As the content strategist for the Knowledge Management team, I worked with the developers and the institutional librarians to put together an internal intranet for the non-profit with over 2,000 employees in 12 locations worldwide. They previously didn’t even have shared servers or file systems–everything was sent in versions via email. This intranet was not only a way for people to learn who was who, but also share documents, photos, and even post for the first time.
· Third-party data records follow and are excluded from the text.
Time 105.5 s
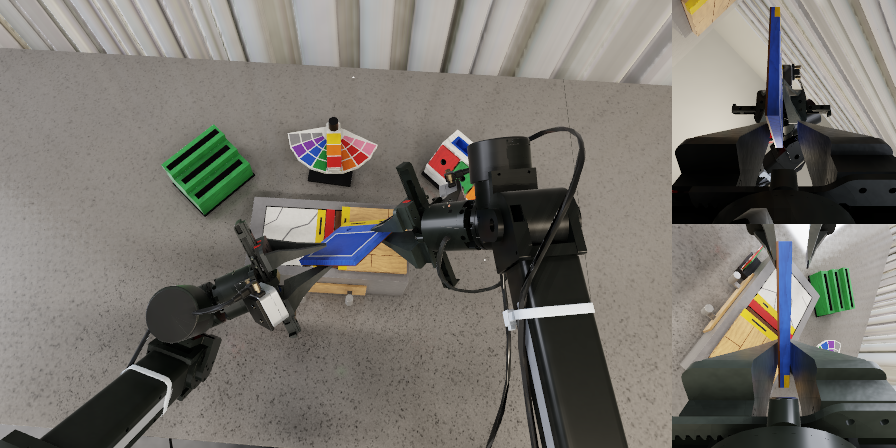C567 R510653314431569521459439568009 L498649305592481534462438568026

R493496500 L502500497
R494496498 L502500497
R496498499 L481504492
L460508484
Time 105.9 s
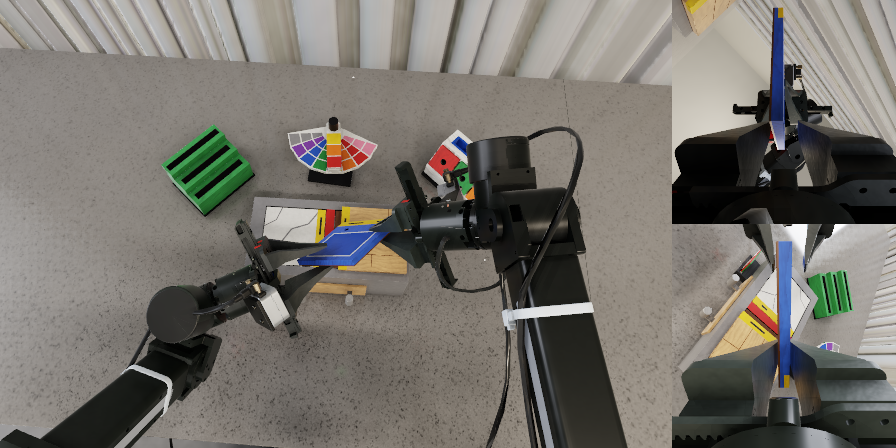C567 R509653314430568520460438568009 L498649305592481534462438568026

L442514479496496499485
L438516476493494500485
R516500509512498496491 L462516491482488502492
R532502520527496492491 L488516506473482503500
Some of the challenges included
- Support offices worldwide with extremely slow internet
- Create a system for teams as small as 1, or as large as hundreds
- Allow permissions levels for both access and publishing, at the site and document level
- For example, a team site visible to everyone but editable by a select few, a document library visible to the core team but editable only by a manager
- Let people personalize their sites as desired
- Support a system that people would actually want to use
The first thing was to go visit these departments and talk to them about their needs. This revealed pretty quickly that the people who would be interacting with the tool were the administrators. The managers and scientists would also use it, but much less, and few would want admin rights.
While the technical challengers were large, the cultural challenges were greater. The largest group of users was in Mexico, a strongly hierarchical culture, and the organization itself enforced a top-down hierarchy. Suddenly having documents, posts, and more exposed is a major mental shift for people. In some cases, it jeopardized the way they proved their work. If someone is used to sending versions with tracked changes to show their work to their manager (something like Proposal-version-2-edits-carissa.doc), changing to a shared doc, where edits aren’t tracked, and where someone else could make changes is alarming.
The technical challenges and changes were clear, and we held training sessions in person and remotely to get people comfortable with the tools. We had to expand our training sessions to account for this cultural shift as well as the technical needs. We also had to consciously focus on the fun aspects, such as staff profiles, photos, and blogs.
Can you guess the most popular page on the intranet? It was the lunch menu.